Son 10 yılda kuru fasulye, nohut ve mercimekte ithalat miktarının 379 bin 869 tondan yüzde 55 artarak 587 bin 500 tona çıktığını vurgulayan Bayraktar, şunları kaydetti:
"İthalat değeri ise yüzde 28 artarak 321 milyon dolardan 412 milyon 200 bin dolara yükseldi. Böylelikle son 10 yılda 5 milyon 44 bin ton ithalata karşılık 3 milyar 629 milyon dolar para ödedik. En önemli protein kaynaklarından baklagilde ithalatçı olmamız kabul edilemez. İnsanımızın protein ihtiyacının karşılamasında önemli bir yere sahip olan baklagillerin üretimini artırmak zorundayız. Halkımızın sağlıklı beslenmesi için temel gıda ürünlerinde üretim artırılmalı, ithalattan vazgeçilmelidir."
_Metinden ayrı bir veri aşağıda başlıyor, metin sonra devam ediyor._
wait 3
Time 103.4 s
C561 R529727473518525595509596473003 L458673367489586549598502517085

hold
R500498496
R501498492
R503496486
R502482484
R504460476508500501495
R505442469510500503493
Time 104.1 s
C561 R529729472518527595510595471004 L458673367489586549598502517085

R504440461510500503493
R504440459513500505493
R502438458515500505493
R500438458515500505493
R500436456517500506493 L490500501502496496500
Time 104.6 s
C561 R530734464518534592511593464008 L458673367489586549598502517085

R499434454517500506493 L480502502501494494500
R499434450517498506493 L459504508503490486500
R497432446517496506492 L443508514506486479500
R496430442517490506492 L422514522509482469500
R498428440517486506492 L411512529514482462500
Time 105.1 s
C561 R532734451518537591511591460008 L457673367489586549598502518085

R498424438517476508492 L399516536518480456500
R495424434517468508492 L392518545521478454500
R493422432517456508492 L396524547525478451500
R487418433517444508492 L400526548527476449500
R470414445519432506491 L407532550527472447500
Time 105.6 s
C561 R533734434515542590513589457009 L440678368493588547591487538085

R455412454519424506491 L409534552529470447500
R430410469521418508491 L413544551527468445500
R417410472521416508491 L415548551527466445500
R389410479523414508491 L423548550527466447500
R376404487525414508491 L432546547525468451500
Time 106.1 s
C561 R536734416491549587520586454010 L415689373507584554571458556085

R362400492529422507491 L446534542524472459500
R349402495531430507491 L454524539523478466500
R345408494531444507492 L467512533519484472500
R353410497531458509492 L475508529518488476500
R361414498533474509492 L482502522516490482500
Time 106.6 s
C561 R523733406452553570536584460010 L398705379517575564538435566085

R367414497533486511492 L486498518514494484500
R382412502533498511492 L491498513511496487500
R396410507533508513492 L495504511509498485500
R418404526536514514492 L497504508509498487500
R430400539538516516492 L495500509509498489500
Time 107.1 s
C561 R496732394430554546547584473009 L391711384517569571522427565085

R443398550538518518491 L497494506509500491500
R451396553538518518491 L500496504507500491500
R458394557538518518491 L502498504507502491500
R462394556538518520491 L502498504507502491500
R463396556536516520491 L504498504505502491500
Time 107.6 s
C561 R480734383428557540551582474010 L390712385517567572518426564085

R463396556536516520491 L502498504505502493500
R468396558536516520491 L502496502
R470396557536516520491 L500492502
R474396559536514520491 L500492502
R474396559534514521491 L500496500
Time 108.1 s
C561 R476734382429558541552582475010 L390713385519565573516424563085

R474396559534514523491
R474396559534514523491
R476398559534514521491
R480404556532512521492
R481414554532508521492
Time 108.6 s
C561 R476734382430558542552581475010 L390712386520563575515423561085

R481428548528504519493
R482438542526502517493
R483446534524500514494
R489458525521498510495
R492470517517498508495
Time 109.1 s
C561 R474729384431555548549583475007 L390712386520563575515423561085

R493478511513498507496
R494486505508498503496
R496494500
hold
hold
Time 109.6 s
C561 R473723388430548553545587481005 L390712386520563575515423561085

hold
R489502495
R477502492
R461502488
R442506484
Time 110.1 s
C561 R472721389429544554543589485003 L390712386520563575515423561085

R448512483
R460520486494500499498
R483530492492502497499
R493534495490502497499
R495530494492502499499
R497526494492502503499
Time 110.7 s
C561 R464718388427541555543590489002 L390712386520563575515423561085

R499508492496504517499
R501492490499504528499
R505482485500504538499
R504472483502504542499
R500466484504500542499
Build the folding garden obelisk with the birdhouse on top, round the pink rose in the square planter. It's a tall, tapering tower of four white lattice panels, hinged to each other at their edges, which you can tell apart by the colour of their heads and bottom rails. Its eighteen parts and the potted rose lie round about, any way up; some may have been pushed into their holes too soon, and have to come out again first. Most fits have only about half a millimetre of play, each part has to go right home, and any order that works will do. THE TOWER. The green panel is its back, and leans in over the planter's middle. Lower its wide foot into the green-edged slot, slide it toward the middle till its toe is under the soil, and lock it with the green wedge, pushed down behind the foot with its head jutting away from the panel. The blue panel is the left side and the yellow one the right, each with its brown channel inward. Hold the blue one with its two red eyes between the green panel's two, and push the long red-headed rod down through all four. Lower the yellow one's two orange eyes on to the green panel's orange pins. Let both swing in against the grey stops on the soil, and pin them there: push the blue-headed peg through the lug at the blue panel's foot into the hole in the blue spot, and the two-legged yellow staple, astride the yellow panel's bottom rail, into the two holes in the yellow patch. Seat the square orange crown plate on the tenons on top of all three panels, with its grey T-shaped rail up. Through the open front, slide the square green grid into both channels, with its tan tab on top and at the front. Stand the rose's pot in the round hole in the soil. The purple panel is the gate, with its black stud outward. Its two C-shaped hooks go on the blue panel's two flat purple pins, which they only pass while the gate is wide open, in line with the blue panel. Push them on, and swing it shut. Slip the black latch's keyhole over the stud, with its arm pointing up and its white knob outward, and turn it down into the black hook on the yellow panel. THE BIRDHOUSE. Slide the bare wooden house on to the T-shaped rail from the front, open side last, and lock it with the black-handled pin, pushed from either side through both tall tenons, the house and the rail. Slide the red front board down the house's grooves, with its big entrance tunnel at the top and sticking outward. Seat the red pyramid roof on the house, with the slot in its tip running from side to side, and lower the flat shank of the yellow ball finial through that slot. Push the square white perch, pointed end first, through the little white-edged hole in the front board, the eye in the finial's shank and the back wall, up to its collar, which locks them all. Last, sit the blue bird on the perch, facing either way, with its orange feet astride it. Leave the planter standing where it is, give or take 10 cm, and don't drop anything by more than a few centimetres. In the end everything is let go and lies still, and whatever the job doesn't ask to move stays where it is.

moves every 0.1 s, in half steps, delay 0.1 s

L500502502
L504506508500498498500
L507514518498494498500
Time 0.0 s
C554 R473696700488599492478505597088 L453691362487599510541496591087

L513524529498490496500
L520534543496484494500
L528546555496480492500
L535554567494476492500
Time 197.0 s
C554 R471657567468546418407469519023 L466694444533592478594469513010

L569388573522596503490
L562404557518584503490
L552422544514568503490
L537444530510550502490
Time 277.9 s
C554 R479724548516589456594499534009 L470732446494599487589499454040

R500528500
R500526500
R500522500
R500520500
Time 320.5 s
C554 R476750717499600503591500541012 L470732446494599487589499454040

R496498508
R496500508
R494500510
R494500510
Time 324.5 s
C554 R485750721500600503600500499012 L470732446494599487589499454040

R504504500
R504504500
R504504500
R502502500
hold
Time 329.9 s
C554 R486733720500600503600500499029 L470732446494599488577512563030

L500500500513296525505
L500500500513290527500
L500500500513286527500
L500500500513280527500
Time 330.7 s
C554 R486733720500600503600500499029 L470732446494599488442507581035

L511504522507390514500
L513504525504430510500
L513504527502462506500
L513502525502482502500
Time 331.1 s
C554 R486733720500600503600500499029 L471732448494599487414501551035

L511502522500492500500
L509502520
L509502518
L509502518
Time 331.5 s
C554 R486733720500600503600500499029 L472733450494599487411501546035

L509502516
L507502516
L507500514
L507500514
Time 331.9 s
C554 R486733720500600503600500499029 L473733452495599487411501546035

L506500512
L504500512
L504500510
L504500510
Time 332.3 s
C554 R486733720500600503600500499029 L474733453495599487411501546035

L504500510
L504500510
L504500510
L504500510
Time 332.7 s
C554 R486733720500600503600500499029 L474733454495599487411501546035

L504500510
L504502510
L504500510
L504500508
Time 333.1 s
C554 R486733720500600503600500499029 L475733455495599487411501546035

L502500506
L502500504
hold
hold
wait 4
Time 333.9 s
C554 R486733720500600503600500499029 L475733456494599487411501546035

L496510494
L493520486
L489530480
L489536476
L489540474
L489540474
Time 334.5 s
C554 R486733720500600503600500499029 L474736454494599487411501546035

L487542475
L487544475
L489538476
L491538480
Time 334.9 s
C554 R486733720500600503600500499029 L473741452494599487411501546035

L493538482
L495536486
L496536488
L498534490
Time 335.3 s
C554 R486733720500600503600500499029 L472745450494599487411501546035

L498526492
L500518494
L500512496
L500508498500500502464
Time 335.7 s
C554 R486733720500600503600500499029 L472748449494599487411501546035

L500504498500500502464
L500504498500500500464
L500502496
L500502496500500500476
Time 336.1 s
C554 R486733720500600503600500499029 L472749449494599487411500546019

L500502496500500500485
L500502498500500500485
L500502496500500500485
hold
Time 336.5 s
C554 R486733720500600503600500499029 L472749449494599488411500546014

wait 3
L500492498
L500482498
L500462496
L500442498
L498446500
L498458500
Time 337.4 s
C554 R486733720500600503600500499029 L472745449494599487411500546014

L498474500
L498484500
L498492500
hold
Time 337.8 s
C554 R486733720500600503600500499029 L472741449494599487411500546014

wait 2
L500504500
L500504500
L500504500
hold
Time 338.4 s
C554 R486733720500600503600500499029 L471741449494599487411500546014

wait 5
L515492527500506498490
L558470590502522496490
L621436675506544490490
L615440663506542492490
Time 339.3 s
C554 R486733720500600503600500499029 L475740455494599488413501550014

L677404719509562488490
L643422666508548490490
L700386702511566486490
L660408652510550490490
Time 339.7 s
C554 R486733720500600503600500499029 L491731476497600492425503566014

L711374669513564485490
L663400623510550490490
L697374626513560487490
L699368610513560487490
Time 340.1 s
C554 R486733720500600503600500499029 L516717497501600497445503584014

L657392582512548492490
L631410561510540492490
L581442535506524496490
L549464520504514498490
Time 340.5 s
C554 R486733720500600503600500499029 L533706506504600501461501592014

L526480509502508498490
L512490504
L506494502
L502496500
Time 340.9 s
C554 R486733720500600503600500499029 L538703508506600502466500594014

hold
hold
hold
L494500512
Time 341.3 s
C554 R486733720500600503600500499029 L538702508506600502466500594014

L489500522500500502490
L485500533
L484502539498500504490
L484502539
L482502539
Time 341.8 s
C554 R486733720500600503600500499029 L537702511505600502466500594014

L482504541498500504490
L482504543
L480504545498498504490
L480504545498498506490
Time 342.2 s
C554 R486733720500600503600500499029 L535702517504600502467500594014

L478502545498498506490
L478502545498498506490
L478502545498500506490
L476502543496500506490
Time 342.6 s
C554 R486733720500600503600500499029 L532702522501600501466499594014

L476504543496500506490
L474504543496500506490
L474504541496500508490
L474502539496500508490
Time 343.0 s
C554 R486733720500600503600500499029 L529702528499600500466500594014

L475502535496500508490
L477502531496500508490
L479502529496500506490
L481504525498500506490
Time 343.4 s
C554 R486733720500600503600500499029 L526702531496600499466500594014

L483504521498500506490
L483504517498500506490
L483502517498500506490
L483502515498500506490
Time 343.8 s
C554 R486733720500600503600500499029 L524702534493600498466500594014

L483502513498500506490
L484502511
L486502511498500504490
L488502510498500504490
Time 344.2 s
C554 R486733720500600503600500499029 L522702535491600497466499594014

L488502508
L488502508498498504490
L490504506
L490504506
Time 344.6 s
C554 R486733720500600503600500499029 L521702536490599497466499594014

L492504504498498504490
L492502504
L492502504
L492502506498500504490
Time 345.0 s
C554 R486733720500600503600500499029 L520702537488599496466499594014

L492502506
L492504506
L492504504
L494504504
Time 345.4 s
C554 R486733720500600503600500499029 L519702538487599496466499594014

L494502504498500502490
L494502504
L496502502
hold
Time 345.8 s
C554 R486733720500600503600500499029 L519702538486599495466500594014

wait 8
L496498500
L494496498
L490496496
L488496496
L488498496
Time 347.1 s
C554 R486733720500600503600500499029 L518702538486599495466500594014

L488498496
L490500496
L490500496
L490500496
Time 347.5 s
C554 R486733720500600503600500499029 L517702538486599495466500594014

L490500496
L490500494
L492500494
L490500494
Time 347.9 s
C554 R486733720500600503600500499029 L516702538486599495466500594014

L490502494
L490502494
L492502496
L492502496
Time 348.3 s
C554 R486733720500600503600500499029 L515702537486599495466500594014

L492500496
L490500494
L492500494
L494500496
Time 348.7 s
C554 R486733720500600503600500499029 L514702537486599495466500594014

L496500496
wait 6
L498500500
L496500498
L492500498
- ÜRETİCİ İLE TÜKETİCİ ARASINDAK FİYAT MAKASI ÇOK FAZLA
Son yaptıkları çalışmada baklagillerde üretici ile tüketici arasındaki makasın çok açık olduğunu belirlediklerini belirten Bayraktar, şöyle devam etti:
"Üreticide 23 lira olan kırmızı mercimek markette 60 liraya, 31,5 lira olan nohut 89 liraya, 33 lira olan kuru fasulye 98 liraya, 29 lira olan yeşil mercimek 72 liraya satılıyor. Kırmızı et fiyatlarının yüksekliği ve tüketicinin alım gücünün düştüğü günümüzde protein ihtiyacının yeterince karşılanması bakımından üreticilerimizde ucuz olan bu ürünleri tüketicilerimizin pahalı yemesinin izahı yoktur. Bu gibi temel gıda ürünlerinde marketlerde tavan fiyat uygulanmalıdır. Baklagil üretimini artırmaya yönelik teşvikler artırılmalı, üretici ile tüketici arasındaki fiyat farkı makul seviyelere çekilmelidir. Hasat dönemine yakın ithalat yapılarak piyasa dengesi bozulmamalıdır. Üreticilerimizin memnun olacağı bir fiyat politikası oluşturulmalıdır. Çiftçilerimizin üretimini sürdürebilmesi için yetkililerin bu sorunları görmezden gelmemesi ve yerli üretimi destekleyici politikalar geliştirmesi gerekiyor. Bu vesile ile Dünya Bakliyat Günü’nü kutluyor, emeğiyle bakliyat üretimimize değer katan çiftçilerimize teşekkür ediyorum."